At the time, I rarely ran the trail more than a single time. That seemed like plenty. (Why keep going? I just crossed the finish line when I got back to my car, right?) Slowly but surely, though, I started adding little bits of distance to each run, another half-mile here, another half-mile there.
It wasn’t very long before I was starting to get in distances of three and four miles — and this was when I still didn’t even think of myself as a “runner,” just someone who liked to go for a run occasionally at the park. (I was single and new to life in a big city back then, and honestly I didn’t have a lot to occupy my time.)
For anyone who lives in Atlanta, if you run then inevitably you start eyeing the Peachtree Road Race as the one race you want to run. As an event, it’s huge — some 50,000 people run it each year — and it’s a blast.
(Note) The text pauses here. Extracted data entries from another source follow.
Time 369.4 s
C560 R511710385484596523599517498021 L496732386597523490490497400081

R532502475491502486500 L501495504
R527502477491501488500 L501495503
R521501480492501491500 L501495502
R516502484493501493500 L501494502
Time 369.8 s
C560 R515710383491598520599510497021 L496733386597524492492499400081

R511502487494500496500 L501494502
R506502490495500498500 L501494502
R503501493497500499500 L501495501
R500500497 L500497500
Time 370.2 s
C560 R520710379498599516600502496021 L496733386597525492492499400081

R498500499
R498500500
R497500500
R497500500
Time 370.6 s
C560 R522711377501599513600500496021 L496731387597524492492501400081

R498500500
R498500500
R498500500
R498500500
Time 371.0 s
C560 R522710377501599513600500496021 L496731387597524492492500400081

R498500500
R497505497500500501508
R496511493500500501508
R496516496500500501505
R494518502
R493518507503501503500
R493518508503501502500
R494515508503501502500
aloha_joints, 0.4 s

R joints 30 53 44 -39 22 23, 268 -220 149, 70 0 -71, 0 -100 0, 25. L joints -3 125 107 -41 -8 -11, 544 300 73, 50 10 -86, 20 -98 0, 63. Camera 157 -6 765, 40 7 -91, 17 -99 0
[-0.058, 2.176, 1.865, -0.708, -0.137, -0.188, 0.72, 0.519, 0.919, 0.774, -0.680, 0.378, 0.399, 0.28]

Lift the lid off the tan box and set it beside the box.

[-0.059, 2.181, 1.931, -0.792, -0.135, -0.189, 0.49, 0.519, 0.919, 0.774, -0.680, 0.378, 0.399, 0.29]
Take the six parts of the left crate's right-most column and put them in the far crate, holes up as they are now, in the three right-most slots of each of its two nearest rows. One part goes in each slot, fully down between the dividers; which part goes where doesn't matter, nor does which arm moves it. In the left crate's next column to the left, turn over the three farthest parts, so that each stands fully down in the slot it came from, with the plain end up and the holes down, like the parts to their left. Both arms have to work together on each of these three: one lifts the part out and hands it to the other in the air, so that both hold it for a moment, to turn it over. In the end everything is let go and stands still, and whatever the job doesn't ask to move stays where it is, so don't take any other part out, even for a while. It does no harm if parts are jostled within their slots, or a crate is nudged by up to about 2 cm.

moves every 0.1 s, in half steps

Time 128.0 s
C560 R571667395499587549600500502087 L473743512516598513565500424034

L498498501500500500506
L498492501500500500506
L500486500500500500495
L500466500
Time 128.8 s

The organizers put a ton of energy into making it fun, with a route that takes you through the heart of Buckhead and into Piedmont Park, so people are lining the streets to cheer you on just about the entire way.
Sounds like a great race, right? There’s just one catch — it’s on the 4th of July, which kicks off Atlanta’s hottest month of the year. When temperatures reach an average of 90 degrees every day, when the air is so heavy with humidity you can almost see it, and when more than a few runners have been known to simply give up before trying to finish those last couple miles of the race.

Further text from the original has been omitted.